The consolidated NCI presented above is with respect to the Company’s consolidated majority-owned subsidiaries as a component of consolidated total stockholders’ equity as of December 31, 2022 and December 31, 2021; and the recognition of a net loss attributable to the NCI in the consolidated statement of operations for the periods beginning on the acquisition date of the respective majority-owned subsidiaries.

 

Lucid Diagnostics Inc.

 

As of December 31, 2022, there were 40,518,792 shares of common stock of Lucid Diagnostics Inc. issued and outstanding, of which, PAVmed Inc. holds 31,302,420 shares, representing a majority ownership equity interest and PAVmed Inc. has a controlling financial interest in Lucid Diagnostics Inc., and accordingly, Lucid Diagnostics Inc. is a consolidated majority-owned subsidiary of PAVmed Inc.

 

On March 28, 2022, Lucid Diagnostics, Inc. entered into a committed equity facility with an affiliate of Cantor Fitzgerald (“Cantor”). Under the terms of the committed equity facility, Cantor has committed to purchase up to $50 million of Lucid Diagnostics Inc. common stock from time to time at the request of Lucid Diagnostics Inc. While there are distinct differences, the facility is structured similarly to a traditional at-the-market equity facility, insofar as it allows the Company to raise primary equity capital on a periodic basis at prices based on the existing market price. As of December 31, 2022, under the committed equity facility, a total of 680,263 shares of common stock of Lucid Diagnostics Inc. were issued for proceeds of approximately $1,807.

 

In November 2022, Lucid Diagnostics also entered into an “at-the-market offering” for up to $6.5 million of its common stock that may be offered and sold under a Controlled Equity Offering Agreement between Lucid Diagnostics and Cantor Fitzgerald & Co. In the year ended December 31, 2022, there were no Lucid Diagnostics shares sold through their at-the-market equity facility. Subsequent to December 31, 2022, through March 9, 2023, Lucid Diagnostics sold 230,068 shares through its at-the-market equity facility for approximately $0.3 million.

 

Veris Health Inc.

 

As of December 31, 2022, there were 8,000,000 shares of common stock of Veris Health Inc. issued and outstanding, of which PAVmed Inc. holds an 80.44% majority-interest ownership and PAVmed Inc. has a controlling financial interest, with the remaining 19.56% minority-interest ownership held by an unrelated third-party.

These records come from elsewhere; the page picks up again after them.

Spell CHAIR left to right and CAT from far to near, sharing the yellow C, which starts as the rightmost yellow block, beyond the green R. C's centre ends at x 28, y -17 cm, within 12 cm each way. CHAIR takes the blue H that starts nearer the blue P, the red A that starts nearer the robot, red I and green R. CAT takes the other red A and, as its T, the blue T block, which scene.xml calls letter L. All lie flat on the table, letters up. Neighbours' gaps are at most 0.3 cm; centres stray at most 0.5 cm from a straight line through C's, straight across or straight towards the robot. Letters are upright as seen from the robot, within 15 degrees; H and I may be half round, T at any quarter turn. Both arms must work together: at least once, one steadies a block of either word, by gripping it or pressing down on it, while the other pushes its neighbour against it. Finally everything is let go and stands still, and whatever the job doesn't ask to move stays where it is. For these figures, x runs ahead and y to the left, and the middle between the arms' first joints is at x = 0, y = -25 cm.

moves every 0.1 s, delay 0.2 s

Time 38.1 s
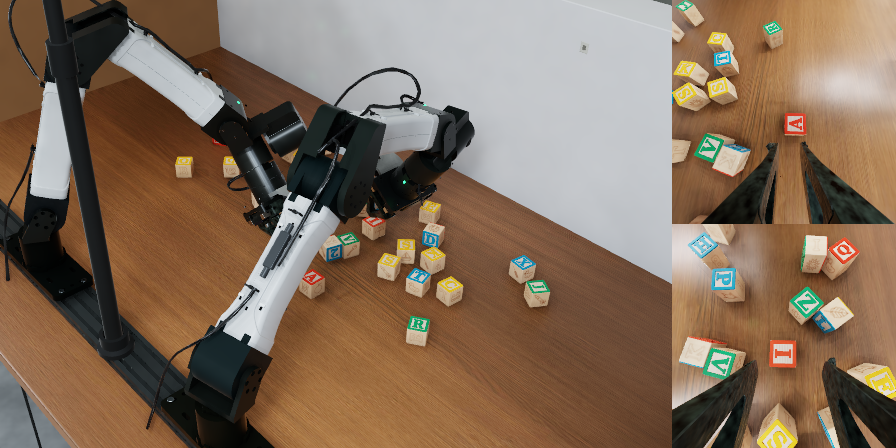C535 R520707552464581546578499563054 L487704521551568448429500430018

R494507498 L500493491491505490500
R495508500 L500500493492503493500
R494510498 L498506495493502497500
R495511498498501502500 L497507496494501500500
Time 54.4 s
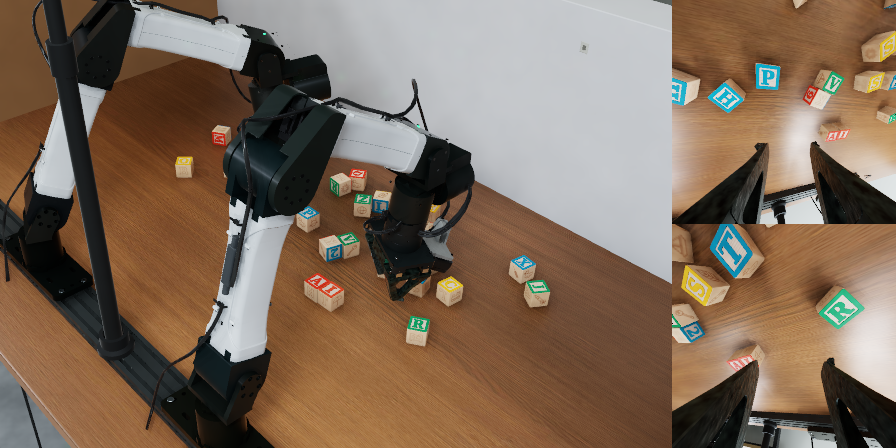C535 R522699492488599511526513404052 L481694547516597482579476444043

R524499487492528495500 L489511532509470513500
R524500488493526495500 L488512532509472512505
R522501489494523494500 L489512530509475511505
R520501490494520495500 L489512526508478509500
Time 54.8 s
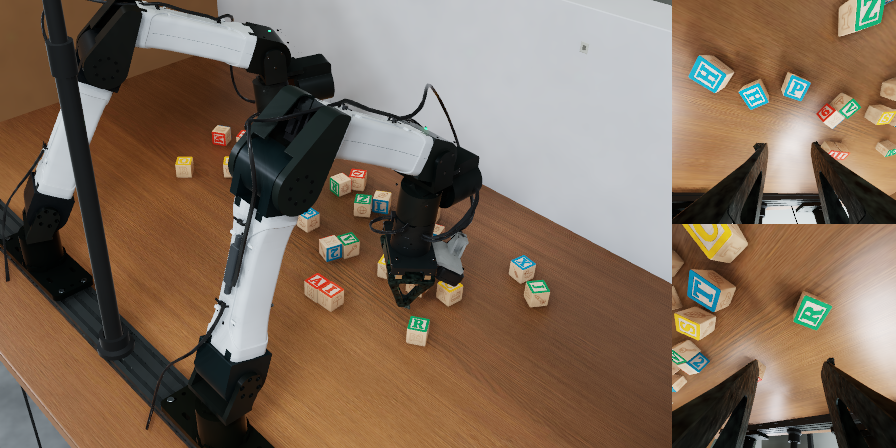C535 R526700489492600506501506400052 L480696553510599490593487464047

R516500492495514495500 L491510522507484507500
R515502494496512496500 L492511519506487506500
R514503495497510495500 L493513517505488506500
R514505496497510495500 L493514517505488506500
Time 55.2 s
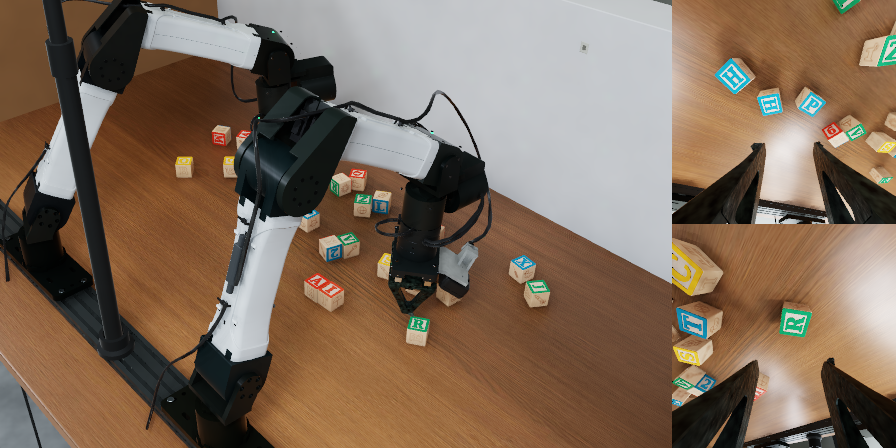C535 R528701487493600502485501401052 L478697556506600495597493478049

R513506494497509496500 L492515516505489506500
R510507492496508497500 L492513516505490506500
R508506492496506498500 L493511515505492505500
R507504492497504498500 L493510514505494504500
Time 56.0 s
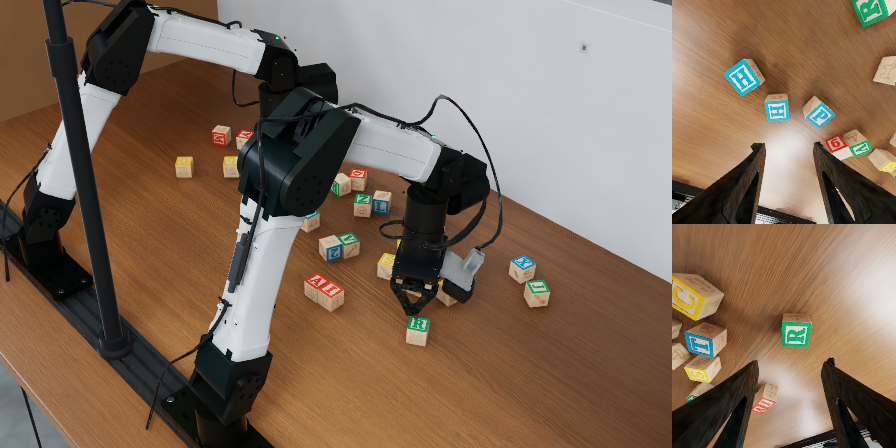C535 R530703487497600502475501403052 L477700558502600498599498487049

Accordingly, Veris Health Inc. is a consolidated majority-owned subsidiary of the Company, for which a provision of a noncontrolling interest (NCI) is included as a separate component of consolidated stockholders’ equity in the consolidated balance sheet as of December 31, 2022 along with the recognition of a net loss attributable to the NCI in the consolidated statement of operations for the period of May 28, 2021 to December 31, 2021, upon its formation and contemporaneous acquisition of Oncodisc Inc.